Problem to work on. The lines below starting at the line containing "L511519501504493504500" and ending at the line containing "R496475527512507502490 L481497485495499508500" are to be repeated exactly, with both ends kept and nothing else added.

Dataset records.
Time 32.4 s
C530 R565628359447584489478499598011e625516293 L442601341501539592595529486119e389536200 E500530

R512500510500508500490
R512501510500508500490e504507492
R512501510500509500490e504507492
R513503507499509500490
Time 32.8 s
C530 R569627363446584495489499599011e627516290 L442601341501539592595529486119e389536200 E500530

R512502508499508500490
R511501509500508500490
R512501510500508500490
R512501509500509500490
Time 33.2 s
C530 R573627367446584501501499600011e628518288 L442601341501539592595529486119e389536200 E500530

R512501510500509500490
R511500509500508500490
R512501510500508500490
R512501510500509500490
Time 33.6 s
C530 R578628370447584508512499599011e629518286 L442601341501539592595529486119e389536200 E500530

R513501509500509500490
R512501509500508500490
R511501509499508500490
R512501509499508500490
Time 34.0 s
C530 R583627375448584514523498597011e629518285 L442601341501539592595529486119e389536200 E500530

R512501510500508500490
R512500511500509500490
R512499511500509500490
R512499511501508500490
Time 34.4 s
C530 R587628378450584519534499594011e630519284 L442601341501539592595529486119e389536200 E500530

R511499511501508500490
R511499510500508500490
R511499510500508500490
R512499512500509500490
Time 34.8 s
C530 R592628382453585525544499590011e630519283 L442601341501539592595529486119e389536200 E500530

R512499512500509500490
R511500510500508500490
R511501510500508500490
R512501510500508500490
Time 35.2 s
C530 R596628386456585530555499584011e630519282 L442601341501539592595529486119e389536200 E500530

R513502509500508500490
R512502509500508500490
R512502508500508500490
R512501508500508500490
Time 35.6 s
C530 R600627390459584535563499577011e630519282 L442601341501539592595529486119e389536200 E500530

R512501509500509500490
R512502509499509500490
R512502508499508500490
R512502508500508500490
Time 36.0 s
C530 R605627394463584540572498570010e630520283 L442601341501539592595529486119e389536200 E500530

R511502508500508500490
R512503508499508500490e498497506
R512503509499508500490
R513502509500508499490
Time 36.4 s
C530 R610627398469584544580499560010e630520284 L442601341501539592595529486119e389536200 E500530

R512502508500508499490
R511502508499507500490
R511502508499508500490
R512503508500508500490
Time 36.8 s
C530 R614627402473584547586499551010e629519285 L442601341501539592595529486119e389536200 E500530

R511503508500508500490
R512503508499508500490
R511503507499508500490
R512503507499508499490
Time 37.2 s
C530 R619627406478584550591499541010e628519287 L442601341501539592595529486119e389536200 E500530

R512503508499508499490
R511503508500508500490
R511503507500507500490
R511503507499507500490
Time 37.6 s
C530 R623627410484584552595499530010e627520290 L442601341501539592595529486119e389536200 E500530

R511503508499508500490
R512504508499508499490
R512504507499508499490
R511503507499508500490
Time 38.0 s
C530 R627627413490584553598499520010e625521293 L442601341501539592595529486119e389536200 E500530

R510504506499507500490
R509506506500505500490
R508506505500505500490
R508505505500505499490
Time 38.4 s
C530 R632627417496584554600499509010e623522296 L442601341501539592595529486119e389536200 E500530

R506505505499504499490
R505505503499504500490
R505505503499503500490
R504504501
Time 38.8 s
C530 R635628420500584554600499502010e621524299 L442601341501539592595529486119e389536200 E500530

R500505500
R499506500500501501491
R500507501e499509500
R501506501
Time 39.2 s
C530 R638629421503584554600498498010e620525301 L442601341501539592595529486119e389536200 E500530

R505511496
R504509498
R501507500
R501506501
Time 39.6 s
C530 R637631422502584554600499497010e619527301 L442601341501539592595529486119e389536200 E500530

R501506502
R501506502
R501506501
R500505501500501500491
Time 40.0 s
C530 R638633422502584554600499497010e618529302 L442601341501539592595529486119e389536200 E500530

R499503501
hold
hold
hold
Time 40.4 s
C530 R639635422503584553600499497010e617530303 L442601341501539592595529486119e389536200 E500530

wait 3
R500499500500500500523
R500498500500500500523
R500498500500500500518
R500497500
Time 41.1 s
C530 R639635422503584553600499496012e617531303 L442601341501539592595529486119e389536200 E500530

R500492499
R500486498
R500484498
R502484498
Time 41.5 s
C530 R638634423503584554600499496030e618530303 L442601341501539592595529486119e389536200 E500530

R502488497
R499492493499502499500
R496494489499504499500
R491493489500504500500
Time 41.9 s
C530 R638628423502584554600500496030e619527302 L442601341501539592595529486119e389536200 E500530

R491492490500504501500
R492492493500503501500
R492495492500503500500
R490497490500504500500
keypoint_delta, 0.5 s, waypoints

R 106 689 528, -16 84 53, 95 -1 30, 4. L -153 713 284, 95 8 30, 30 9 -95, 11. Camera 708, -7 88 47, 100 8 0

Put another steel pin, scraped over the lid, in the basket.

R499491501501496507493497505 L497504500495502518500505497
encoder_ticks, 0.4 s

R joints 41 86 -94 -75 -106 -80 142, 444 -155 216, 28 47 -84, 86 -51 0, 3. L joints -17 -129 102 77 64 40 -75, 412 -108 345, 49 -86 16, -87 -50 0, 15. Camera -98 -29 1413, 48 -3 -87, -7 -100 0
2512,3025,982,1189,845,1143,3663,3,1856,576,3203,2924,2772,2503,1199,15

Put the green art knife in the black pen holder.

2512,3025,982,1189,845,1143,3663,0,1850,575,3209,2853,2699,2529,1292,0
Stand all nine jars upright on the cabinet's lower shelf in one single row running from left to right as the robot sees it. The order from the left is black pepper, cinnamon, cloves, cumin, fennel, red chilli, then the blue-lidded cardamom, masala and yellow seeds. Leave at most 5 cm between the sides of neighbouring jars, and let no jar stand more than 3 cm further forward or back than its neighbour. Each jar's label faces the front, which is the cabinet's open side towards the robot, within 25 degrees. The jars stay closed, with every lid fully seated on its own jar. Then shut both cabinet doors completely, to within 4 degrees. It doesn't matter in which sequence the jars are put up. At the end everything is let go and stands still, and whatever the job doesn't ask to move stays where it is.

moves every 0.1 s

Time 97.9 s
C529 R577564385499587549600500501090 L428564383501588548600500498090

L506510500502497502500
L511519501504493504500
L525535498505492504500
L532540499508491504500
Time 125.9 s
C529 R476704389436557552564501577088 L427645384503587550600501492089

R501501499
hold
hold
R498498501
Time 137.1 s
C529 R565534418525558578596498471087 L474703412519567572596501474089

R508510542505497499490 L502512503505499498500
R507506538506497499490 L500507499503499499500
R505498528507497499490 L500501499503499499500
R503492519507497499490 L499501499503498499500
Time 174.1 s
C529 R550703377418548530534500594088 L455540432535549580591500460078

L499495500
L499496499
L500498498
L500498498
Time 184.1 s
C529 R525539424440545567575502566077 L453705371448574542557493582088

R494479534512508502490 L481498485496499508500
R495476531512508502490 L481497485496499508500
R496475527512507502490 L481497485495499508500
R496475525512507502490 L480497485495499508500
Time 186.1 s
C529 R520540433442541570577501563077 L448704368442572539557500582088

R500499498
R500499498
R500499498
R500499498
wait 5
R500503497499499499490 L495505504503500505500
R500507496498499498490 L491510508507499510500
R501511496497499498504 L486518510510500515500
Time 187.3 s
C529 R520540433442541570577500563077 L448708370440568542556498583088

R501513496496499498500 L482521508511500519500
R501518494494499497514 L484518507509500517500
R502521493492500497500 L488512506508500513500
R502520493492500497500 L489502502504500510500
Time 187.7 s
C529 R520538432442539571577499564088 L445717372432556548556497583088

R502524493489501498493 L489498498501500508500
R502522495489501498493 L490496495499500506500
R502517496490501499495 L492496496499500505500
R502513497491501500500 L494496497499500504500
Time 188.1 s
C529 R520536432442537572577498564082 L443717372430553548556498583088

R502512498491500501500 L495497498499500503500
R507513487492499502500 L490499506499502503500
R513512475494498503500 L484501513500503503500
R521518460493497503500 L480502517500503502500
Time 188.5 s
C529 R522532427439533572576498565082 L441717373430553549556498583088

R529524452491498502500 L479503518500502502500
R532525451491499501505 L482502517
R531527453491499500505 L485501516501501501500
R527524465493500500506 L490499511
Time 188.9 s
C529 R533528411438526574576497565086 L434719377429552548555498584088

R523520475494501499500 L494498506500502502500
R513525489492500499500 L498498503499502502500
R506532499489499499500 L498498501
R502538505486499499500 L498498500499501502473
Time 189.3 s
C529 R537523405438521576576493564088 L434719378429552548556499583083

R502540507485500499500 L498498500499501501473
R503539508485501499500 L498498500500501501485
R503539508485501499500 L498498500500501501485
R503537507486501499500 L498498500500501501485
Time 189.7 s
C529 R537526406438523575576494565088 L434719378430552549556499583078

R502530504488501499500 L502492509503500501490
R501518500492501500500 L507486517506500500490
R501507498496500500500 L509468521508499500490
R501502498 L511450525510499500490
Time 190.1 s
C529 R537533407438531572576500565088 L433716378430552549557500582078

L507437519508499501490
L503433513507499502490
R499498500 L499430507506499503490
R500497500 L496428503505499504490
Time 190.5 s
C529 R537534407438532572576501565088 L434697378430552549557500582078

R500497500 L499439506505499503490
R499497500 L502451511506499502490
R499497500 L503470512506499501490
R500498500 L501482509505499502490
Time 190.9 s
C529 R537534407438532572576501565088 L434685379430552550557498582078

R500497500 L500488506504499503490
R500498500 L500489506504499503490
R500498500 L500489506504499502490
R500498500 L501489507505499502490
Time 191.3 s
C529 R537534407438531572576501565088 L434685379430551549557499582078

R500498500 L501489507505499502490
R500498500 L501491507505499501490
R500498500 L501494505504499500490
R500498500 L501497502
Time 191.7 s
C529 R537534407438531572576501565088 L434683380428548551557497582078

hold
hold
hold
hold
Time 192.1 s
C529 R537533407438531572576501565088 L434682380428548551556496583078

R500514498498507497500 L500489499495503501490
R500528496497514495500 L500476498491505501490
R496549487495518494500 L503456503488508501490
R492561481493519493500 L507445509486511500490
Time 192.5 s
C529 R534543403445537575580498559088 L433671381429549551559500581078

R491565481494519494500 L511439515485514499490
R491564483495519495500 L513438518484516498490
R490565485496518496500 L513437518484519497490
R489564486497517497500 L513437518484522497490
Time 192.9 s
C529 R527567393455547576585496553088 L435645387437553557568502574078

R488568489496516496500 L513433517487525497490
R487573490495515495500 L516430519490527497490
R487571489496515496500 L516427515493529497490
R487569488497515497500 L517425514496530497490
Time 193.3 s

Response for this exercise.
L511519501504493504500
L525535498505492504500
L532540499508491504500
Time 125.9 s
C529 R476704389436557552564501577088 L427645384503587550600501492089

R501501499
hold
hold
R498498501
Time 137.1 s
C529 R565534418525558578596498471087 L474703412519567572596501474089

R508510542505497499490 L502512503505499498500
R507506538506497499490 L500507499503499499500
R505498528507497499490 L500501499503499499500
R503492519507497499490 L499501499503498499500
Time 174.1 s
C529 R550703377418548530534500594088 L455540432535549580591500460078

L499495500
L499496499
L500498498
L500498498
Time 184.1 s
C529 R525539424440545567575502566077 L453705371448574542557493582088

R494479534512508502490 L481498485496499508500
R495476531512508502490 L481497485496499508500
R496475527512507502490 L481497485495499508500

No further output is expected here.